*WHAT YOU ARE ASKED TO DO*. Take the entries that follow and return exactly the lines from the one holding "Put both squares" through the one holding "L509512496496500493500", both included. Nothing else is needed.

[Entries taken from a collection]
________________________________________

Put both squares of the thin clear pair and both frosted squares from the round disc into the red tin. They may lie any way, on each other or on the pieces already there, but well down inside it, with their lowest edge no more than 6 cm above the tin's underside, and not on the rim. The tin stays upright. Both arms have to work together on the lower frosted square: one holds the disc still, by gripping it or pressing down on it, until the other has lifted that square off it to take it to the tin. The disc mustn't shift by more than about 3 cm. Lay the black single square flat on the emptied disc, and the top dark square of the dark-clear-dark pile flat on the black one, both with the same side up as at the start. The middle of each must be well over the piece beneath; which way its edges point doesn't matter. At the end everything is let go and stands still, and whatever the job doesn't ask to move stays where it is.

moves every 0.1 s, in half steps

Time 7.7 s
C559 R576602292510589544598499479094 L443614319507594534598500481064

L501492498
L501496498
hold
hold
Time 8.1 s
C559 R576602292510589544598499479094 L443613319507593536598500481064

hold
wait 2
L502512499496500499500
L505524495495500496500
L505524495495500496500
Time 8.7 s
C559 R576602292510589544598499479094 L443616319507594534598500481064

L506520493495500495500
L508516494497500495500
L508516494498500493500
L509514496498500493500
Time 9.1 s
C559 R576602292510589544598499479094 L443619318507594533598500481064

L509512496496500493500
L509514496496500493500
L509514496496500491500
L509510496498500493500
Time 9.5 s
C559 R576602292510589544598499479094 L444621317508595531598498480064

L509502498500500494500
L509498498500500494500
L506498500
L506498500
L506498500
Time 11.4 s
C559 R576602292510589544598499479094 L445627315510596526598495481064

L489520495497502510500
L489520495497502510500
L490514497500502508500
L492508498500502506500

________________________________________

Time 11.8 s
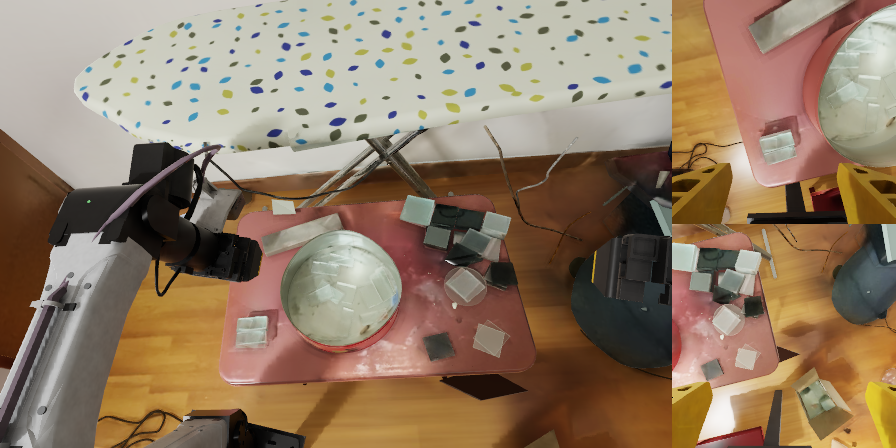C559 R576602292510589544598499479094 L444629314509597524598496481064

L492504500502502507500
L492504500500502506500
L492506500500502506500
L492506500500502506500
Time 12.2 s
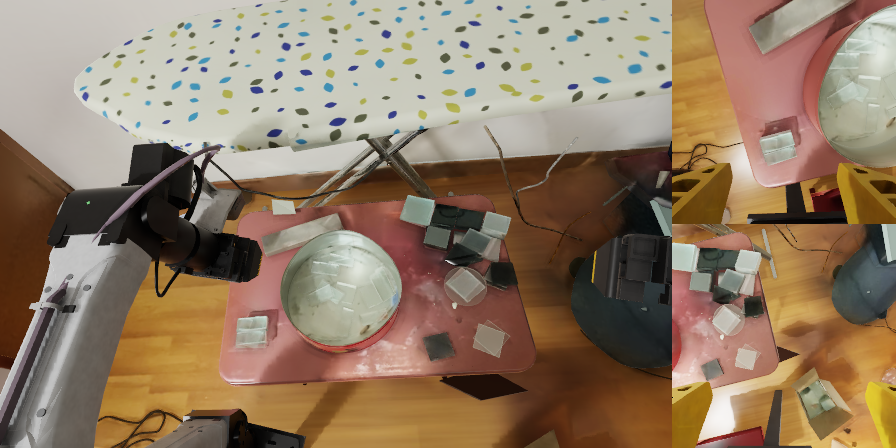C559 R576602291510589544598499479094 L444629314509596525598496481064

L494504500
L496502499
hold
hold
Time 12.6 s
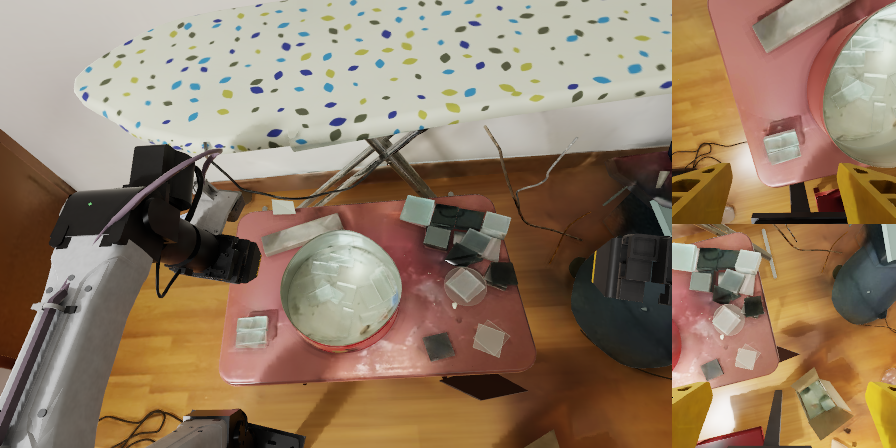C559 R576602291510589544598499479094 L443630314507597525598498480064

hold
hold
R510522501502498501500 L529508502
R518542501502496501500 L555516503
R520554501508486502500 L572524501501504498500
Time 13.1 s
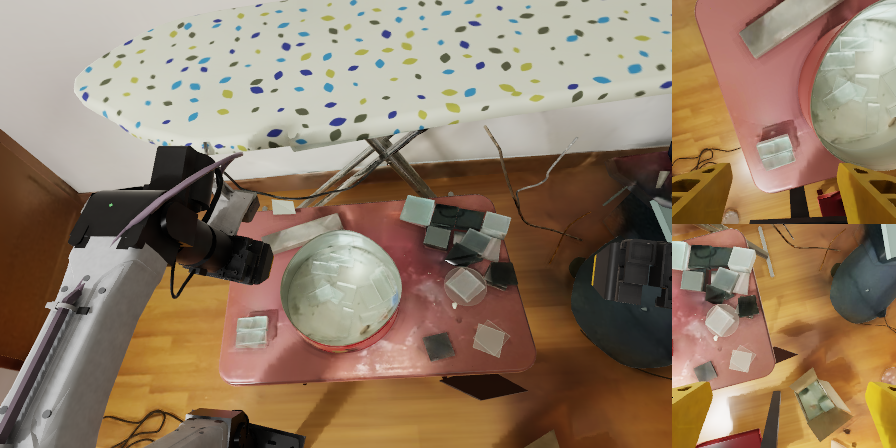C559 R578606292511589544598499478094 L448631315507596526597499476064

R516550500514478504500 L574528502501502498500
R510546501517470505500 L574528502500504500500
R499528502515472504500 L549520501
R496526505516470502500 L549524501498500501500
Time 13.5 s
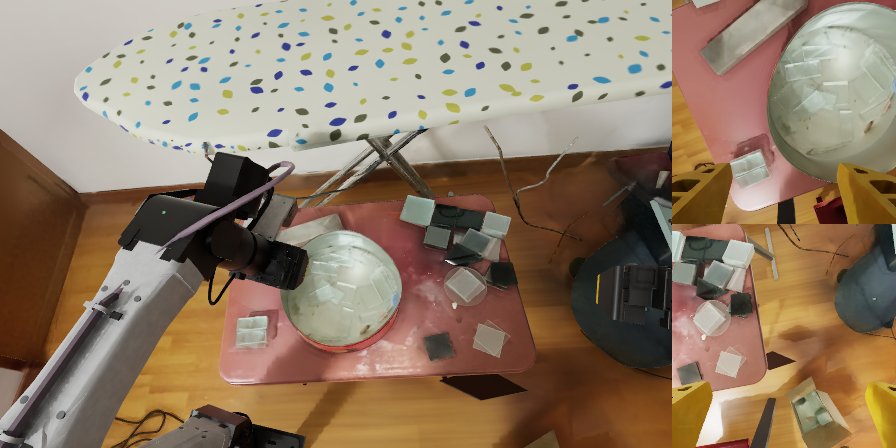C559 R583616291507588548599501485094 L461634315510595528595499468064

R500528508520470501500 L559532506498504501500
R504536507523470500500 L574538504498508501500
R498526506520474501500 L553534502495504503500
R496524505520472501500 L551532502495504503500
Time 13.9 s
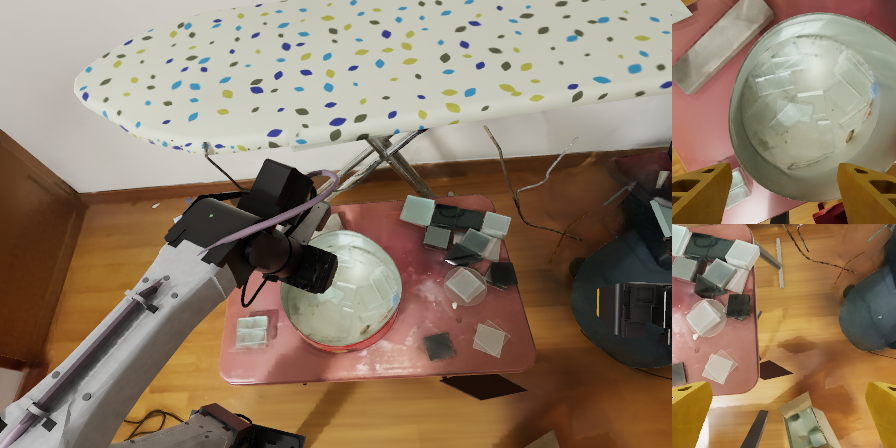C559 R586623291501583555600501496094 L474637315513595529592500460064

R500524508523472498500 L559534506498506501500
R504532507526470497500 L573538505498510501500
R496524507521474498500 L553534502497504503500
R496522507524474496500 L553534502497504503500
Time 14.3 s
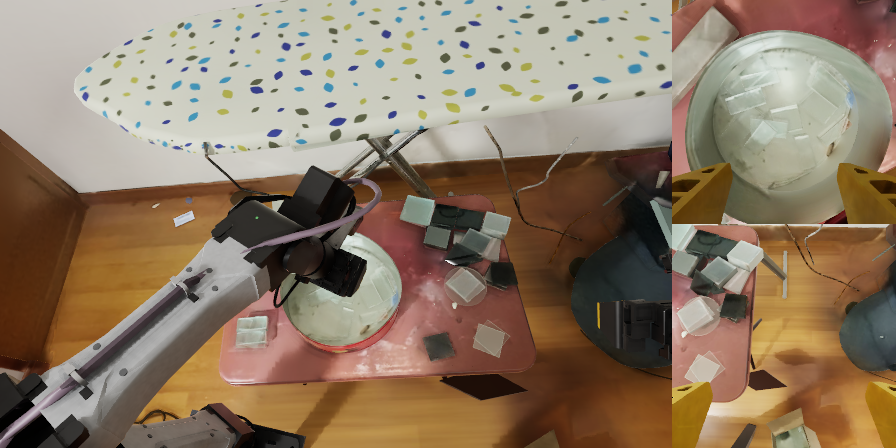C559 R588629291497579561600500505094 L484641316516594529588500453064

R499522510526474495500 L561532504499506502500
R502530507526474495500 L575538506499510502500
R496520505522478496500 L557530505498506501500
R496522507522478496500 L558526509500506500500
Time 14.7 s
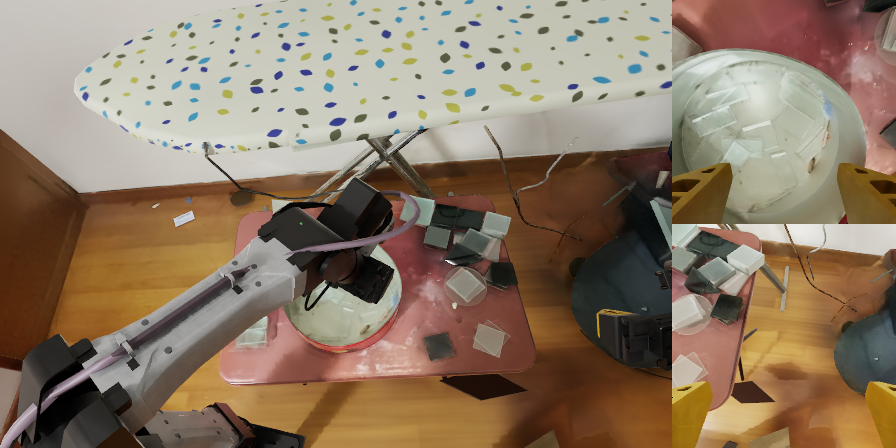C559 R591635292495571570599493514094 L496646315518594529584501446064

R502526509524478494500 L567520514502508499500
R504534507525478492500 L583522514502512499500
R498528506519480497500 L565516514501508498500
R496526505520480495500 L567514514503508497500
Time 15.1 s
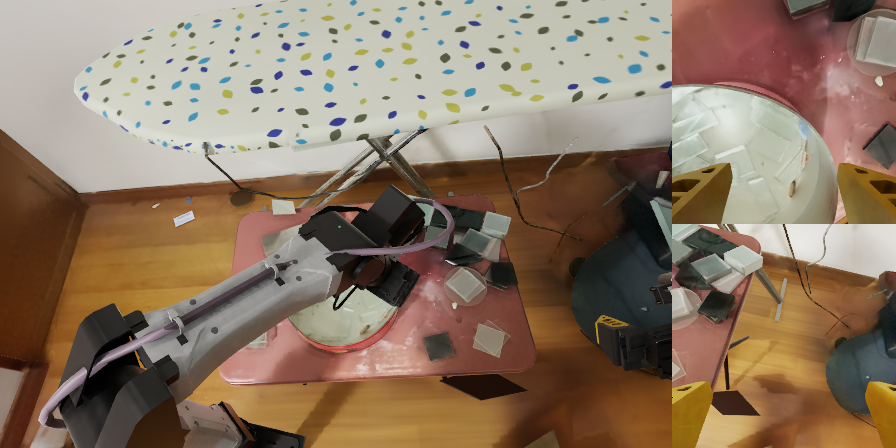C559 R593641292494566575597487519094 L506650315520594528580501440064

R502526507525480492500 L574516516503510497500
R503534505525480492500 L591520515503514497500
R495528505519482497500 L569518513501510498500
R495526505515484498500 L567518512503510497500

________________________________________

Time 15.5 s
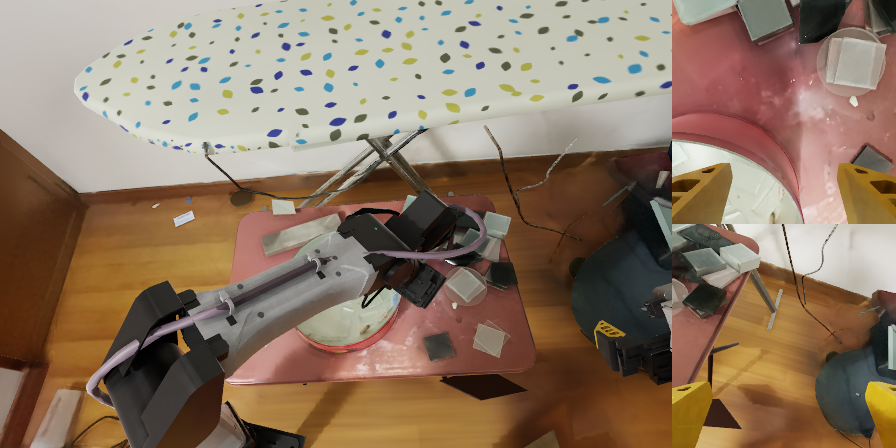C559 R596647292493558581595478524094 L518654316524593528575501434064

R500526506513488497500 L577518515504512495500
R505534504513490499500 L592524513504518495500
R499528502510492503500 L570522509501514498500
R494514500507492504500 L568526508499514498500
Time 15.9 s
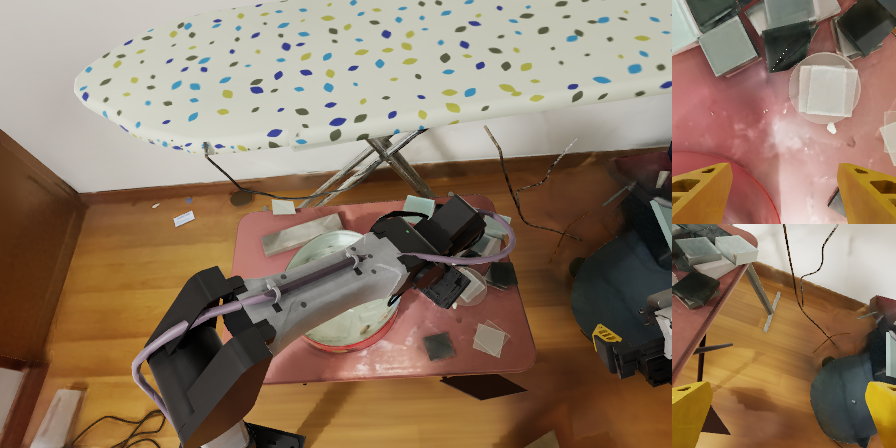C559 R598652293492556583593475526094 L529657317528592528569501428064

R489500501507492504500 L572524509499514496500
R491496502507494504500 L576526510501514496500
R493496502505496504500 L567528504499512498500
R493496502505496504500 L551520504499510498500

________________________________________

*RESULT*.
Put both squares of the thin clear pair and both frosted squares from the round disc into the red tin. They may lie any way, on each other or on the pieces already there, but well down inside it, with their lowest edge no more than 6 cm above the tin's underside, and not on the rim. The tin stays upright. Both arms have to work together on the lower frosted square: one holds the disc still, by gripping it or pressing down on it, until the other has lifted that square off it to take it to the tin. The disc mustn't shift by more than about 3 cm. Lay the black single square flat on the emptied disc, and the top dark square of the dark-clear-dark pile flat on the black one, both with the same side up as at the start. The middle of each must be well over the piece beneath; which way its edges point doesn't matter. At the end everything is let go and stands still, and whatever the job doesn't ask to move stays where it is.

moves every 0.1 s, in half steps

Time 7.7 s
C559 R576602292510589544598499479094 L443614319507594534598500481064

L501492498
L501496498
hold
hold
Time 8.1 s
C559 R576602292510589544598499479094 L443613319507593536598500481064

hold
wait 2
L502512499496500499500
L505524495495500496500
L505524495495500496500
Time 8.7 s
C559 R576602292510589544598499479094 L443616319507594534598500481064

L506520493495500495500
L508516494497500495500
L508516494498500493500
L509514496498500493500
Time 9.1 s
C559 R576602292510589544598499479094 L443619318507594533598500481064

L509512496496500493500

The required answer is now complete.